The practical implication is this: a student who uses AI to check their reasoning, explore a concept from a different angle, or get instant feedback on a draft essay is learning. A student who pastes a question and copies the output is not.
Schools and universities have started setting rules around this distinction. Some require students to show their reasoning process. Others use AI-detection tools. Both approaches treat the tool itself as neutral and focus on the behavior around it.
What This Means Going Forward
AI in education is not going to disappear. The question is whether the rollout gets shaped by evidence or by enthusiasm.
The research from 2025 and 2026 suggests that AI tools can genuinely improve outcomes when designed around sound pedagogy, paired with teacher involvement, and used to support thinking rather than replace it.
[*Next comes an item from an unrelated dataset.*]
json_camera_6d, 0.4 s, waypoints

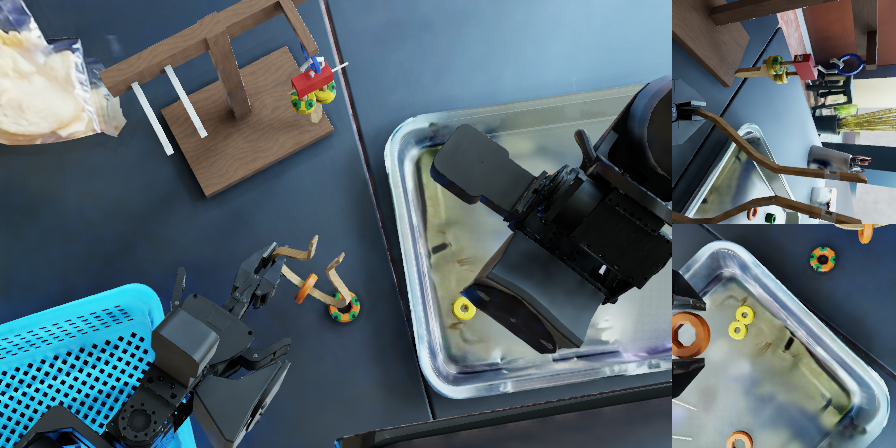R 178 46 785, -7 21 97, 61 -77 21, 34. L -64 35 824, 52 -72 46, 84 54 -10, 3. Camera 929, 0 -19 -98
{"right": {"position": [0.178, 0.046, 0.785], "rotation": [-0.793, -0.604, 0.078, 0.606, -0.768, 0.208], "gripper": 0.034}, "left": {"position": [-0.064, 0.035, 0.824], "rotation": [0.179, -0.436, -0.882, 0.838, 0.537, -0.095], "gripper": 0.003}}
When those conditions are absent, the same tools accelerate exactly the dependency students already say they fear.
That tension is not a reason to ban AI from classrooms. It is a reason to be precise about how it is introduced.
Frequently Asked Questions
1.Does AI in education improve student learning outcomes?
Yes, under the right conditions. A 2025 randomized controlled trial in Scientific Reports found that students using a well-designed AI tutor learned significantly more in less time than students in active-learning classes. A systematic review of 28 studies covering 4,597 K-12 students also found generally positive effects, particularly when AI systems adapted to individual student performance and included self-assessment features.
2.Does AI harm critical thinking skills in students?
Research suggests it can, depending on how it is used. A December 2025 RAND Corporation survey found that 67 percent of students believed increased AI use would harm critical thinking. A 2026 review across cognitive science and education research identified AI-driven cognitive offloading as a real risk, where students delegate reasoning to AI rather than developing it themselves. The risk is highest when AI replaces thinking rather than supporting it.
3.How should schools use AI in education responsibly?
Research consistently recommends using AI as a complement to human instruction, not a replacement for it. Effective AI tools ask students follow-up questions, prompt self-reflection, and adjust difficulty based on real performance. Schools should pair AI use with clear expectations around reasoning and process, and maintain teacher involvement as the primary instructional relationship. An international research workshop at Cambridge in 2025 concluded that AI works best within human-centered learning environments.